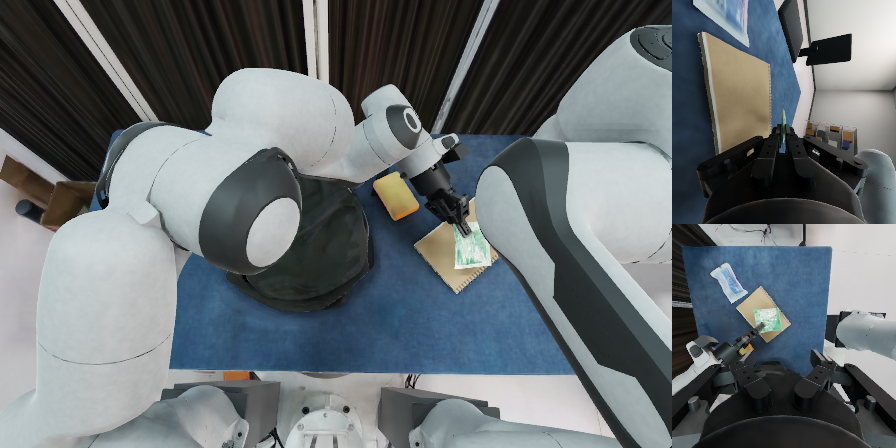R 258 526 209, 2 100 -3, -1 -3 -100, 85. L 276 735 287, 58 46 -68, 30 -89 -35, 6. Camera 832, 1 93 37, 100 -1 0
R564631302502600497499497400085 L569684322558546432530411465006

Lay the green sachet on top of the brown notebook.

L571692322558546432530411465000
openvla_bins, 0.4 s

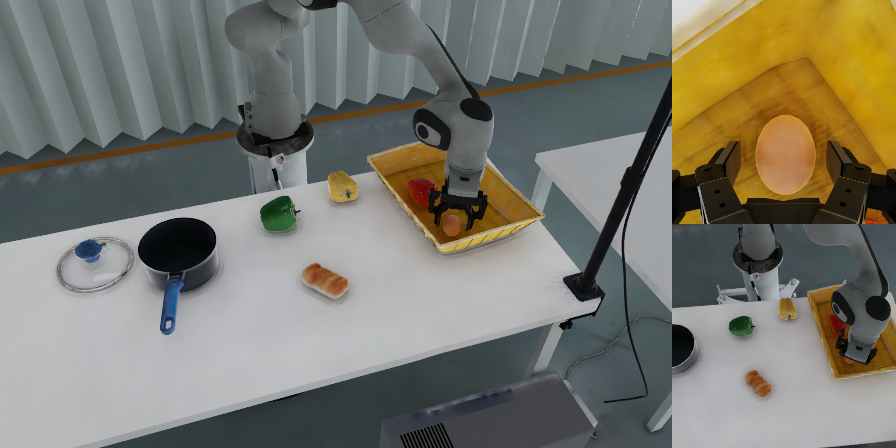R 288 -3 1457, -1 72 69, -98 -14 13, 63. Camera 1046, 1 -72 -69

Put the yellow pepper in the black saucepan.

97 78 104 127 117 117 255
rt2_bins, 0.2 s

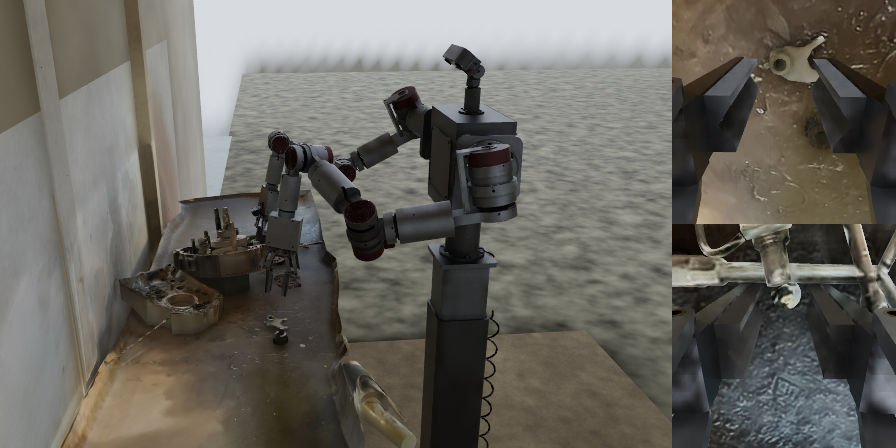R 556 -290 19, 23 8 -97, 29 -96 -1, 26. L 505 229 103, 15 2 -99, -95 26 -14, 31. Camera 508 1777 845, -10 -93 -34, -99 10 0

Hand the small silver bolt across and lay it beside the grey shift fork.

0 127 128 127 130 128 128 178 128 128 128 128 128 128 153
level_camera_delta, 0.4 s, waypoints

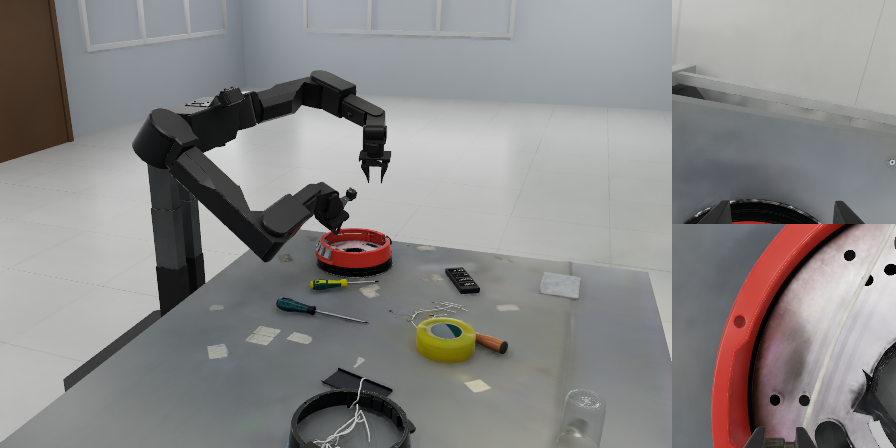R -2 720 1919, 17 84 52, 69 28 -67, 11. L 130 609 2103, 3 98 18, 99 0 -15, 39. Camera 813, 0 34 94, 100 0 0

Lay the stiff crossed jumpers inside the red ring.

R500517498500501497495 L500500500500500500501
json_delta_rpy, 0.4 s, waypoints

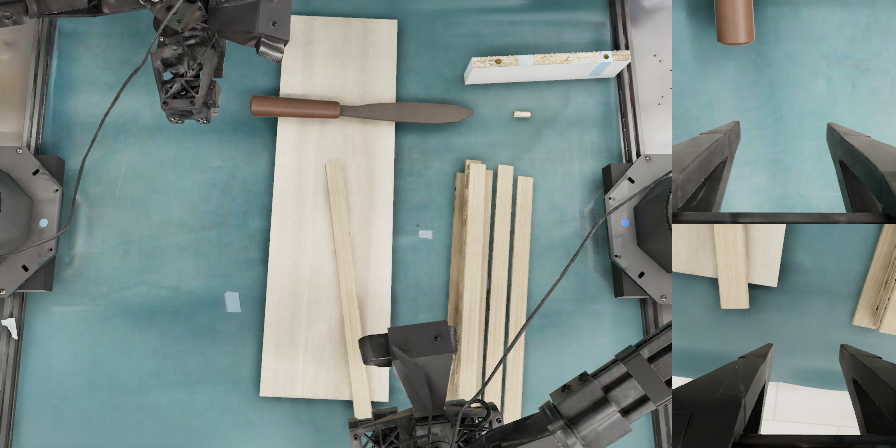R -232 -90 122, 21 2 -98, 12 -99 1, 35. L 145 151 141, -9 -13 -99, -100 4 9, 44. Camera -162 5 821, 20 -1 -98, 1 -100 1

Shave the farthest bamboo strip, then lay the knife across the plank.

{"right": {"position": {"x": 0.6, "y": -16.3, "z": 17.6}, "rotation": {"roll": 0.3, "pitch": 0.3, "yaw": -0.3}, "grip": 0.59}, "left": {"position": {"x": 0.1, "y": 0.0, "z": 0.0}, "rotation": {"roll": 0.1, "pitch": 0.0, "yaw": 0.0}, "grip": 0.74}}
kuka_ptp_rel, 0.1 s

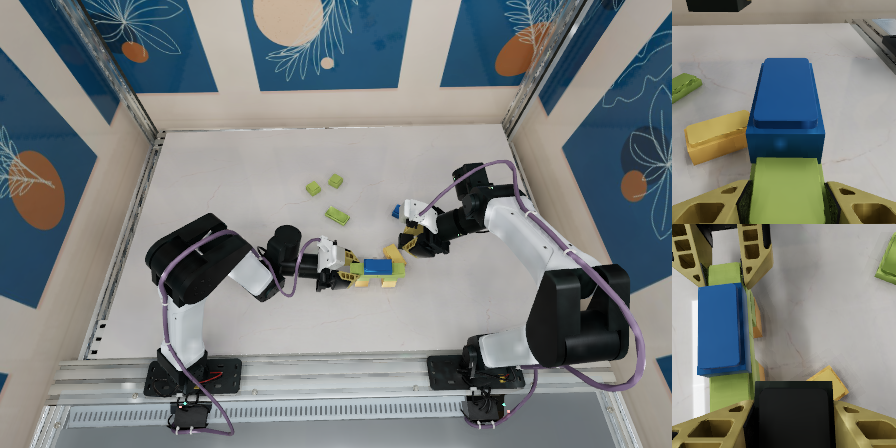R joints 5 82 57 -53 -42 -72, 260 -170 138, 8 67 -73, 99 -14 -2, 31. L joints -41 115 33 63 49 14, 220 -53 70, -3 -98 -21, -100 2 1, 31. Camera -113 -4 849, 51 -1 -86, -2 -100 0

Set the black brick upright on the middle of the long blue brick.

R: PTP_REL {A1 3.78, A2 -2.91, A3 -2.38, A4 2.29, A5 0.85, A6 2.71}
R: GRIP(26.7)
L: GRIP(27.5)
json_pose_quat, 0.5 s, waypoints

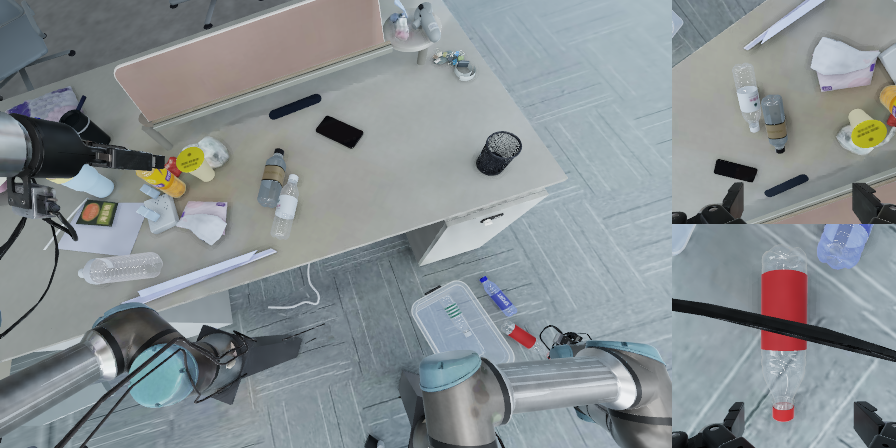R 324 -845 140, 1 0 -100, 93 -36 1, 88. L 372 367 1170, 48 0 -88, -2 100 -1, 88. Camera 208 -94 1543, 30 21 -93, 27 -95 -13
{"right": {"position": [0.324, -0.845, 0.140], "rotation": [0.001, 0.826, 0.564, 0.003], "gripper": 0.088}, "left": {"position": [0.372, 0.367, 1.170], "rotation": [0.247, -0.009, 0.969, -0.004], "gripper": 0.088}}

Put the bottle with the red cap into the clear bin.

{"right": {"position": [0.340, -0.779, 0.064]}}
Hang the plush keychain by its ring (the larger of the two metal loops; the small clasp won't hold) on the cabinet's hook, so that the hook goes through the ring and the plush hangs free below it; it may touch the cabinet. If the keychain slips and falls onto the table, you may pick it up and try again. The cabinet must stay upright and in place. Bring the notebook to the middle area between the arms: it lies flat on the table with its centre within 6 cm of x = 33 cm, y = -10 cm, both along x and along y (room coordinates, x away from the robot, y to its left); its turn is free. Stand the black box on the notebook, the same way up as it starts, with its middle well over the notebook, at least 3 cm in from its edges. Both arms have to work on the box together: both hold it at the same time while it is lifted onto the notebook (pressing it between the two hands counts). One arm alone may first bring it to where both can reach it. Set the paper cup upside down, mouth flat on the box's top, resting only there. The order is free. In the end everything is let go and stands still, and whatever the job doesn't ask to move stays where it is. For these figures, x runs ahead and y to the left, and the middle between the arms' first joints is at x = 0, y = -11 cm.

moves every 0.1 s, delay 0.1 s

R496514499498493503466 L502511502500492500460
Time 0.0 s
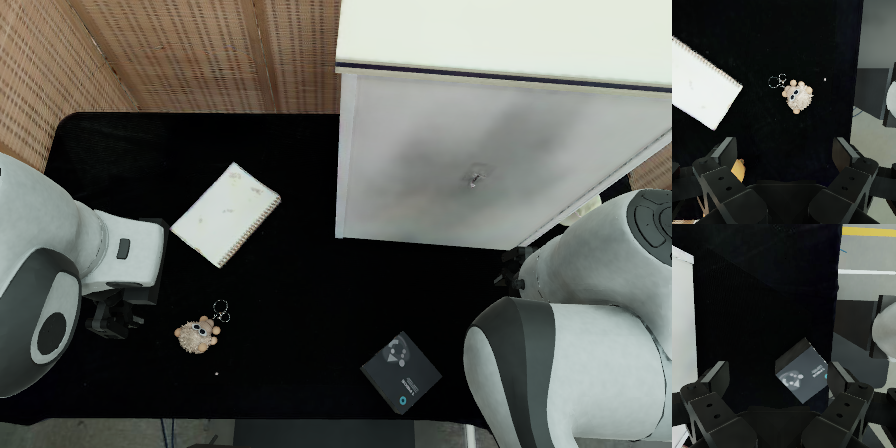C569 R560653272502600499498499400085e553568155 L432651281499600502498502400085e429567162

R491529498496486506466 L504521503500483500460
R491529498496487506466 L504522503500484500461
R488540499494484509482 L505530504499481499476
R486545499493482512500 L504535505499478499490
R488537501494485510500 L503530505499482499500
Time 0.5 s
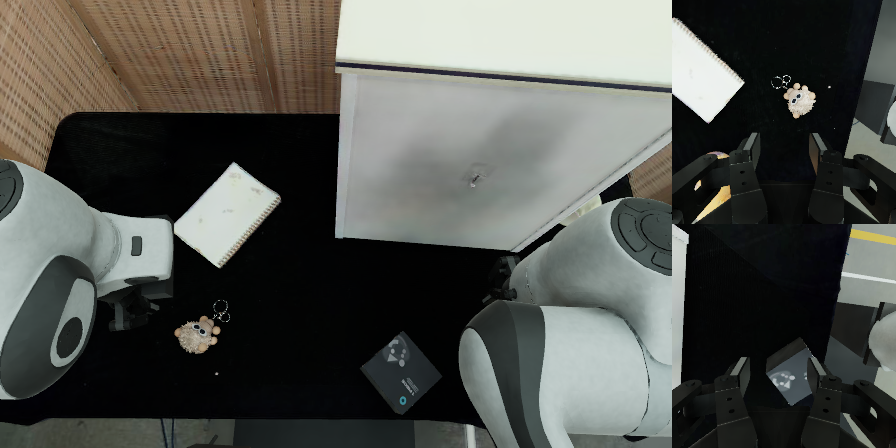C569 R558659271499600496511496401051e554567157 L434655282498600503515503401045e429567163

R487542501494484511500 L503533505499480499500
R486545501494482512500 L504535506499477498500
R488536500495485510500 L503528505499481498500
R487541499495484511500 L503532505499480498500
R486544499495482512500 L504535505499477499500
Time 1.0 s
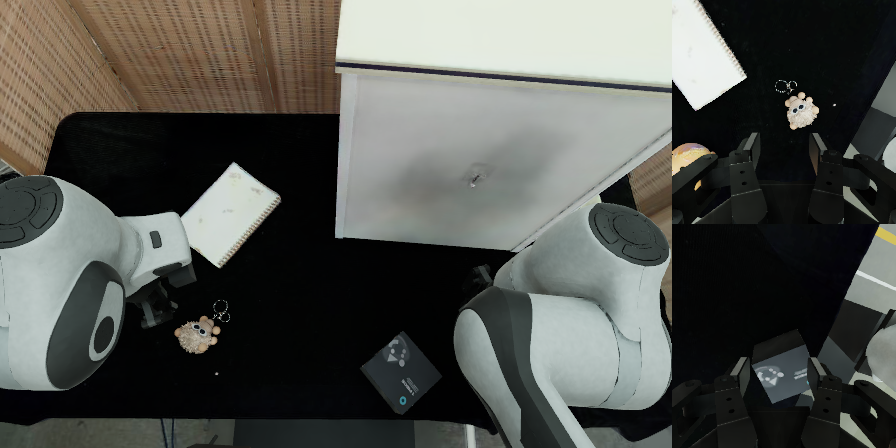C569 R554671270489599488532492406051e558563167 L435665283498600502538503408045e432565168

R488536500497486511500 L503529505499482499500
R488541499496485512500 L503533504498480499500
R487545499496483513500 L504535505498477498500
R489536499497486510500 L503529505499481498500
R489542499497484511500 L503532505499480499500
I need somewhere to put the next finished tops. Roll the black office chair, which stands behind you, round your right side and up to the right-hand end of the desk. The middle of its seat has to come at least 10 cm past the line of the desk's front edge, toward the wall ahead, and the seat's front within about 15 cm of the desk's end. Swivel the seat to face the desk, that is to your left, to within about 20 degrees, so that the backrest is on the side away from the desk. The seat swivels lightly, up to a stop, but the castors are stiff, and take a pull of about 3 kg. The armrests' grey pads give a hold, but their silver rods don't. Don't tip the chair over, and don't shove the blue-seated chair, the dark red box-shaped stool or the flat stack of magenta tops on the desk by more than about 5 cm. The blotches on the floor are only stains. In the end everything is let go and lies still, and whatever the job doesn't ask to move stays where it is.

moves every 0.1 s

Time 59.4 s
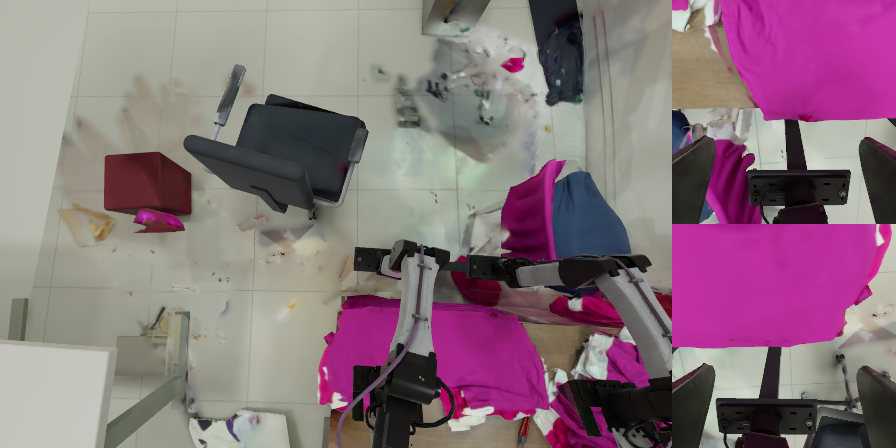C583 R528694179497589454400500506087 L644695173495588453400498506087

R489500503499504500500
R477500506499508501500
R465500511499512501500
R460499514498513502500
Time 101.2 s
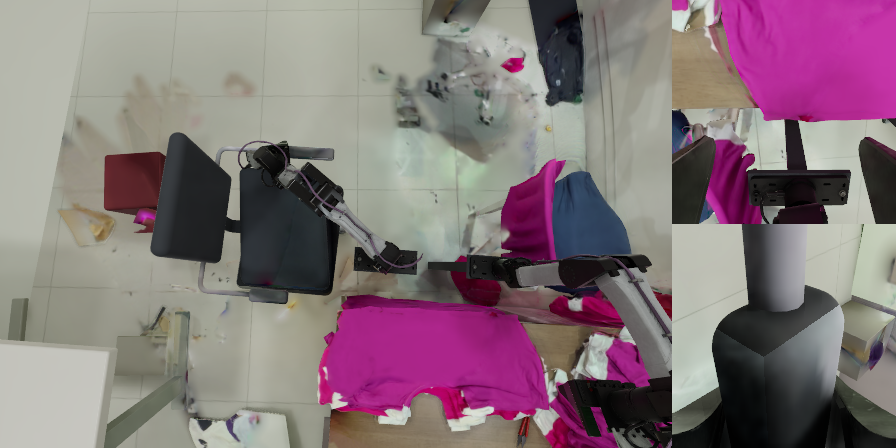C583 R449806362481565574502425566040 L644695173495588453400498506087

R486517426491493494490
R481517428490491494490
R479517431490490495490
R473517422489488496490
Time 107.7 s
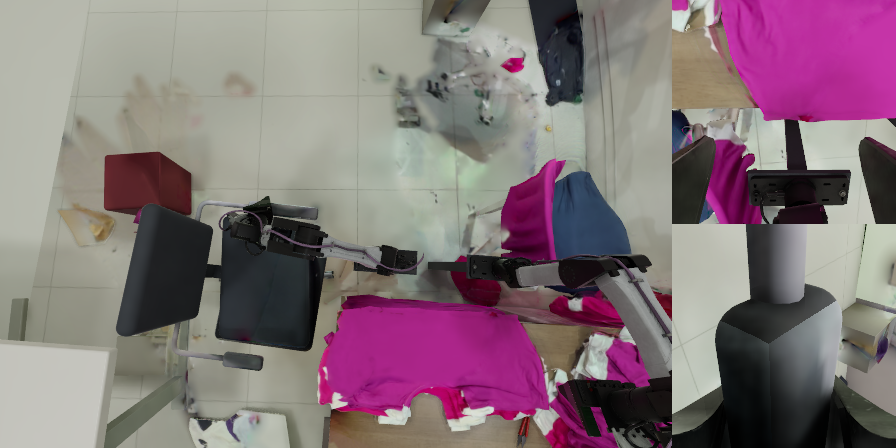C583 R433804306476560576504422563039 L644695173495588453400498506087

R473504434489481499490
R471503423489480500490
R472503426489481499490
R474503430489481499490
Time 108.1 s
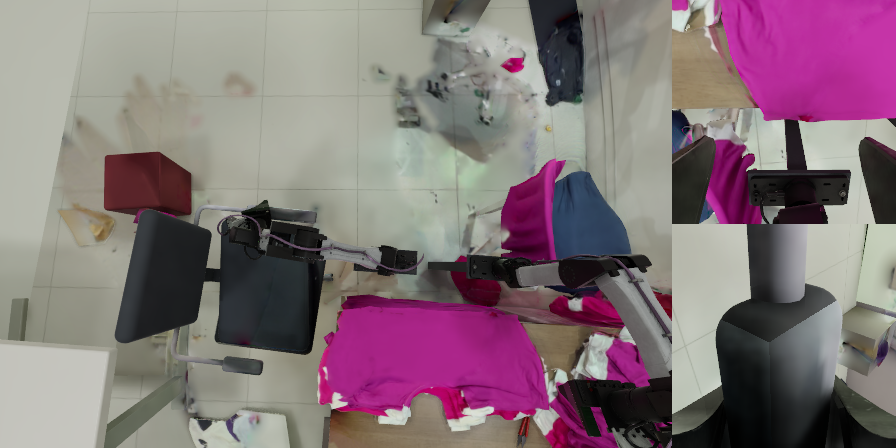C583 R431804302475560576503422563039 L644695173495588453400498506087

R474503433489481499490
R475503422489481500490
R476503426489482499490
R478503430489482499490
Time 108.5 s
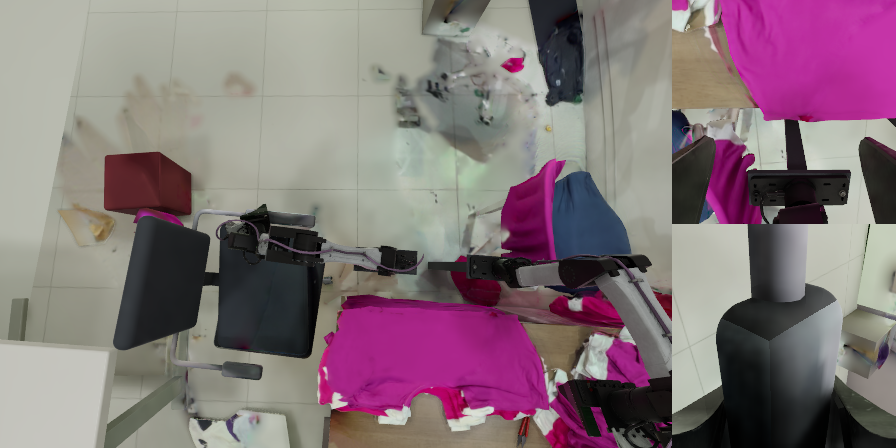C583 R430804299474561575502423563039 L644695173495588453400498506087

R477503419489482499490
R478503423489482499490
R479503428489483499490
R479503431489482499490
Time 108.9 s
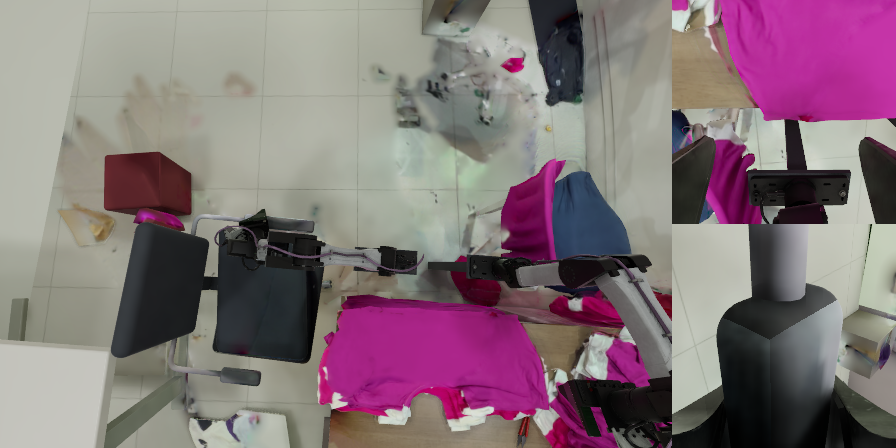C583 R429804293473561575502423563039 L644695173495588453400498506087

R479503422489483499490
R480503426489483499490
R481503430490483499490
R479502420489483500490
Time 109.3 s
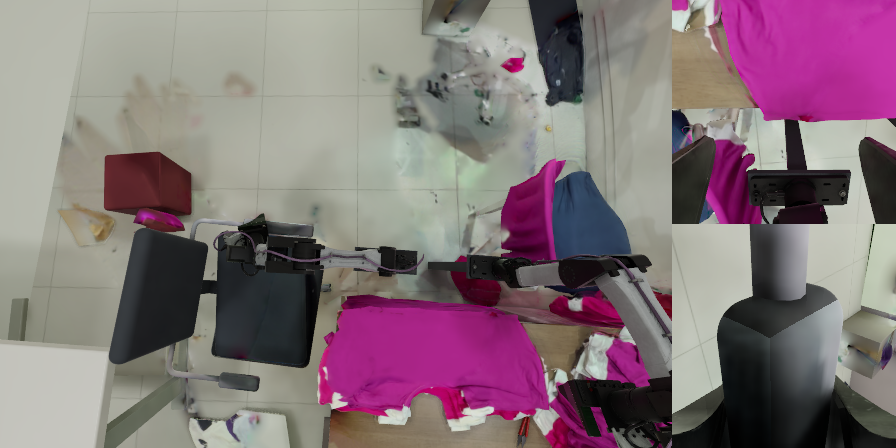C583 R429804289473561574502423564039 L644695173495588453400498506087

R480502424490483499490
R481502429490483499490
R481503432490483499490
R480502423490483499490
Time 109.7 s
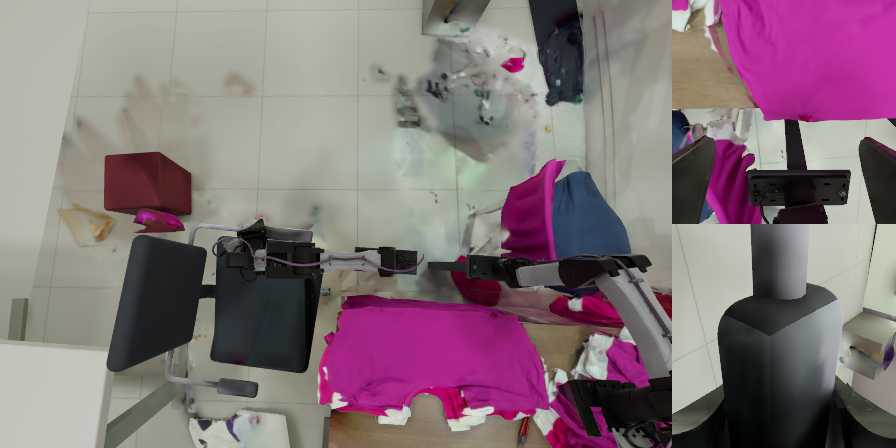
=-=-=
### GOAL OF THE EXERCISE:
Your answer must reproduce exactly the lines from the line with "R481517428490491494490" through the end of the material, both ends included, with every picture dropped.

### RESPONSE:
R481517428490491494490
R479517431490490495490
R473517422489488496490
Time 107.7 s
C583 R433804306476560576504422563039 L644695173495588453400498506087

R473504434489481499490
R471503423489480500490
R472503426489481499490
R474503430489481499490
Time 108.1 s
C583 R431804302475560576503422563039 L644695173495588453400498506087

R474503433489481499490
R475503422489481500490
R476503426489482499490
R478503430489482499490
Time 108.5 s
C583 R430804299474561575502423563039 L644695173495588453400498506087

R477503419489482499490
R478503423489482499490
R479503428489483499490
R479503431489482499490
Time 108.9 s
C583 R429804293473561575502423563039 L644695173495588453400498506087

R479503422489483499490
R480503426489483499490
R481503430490483499490
R479502420489483500490
Time 109.3 s
C583 R429804289473561574502423564039 L644695173495588453400498506087

R480502424490483499490
R481502429490483499490
R481503432490483499490
R480502423490483499490
Time 109.7 s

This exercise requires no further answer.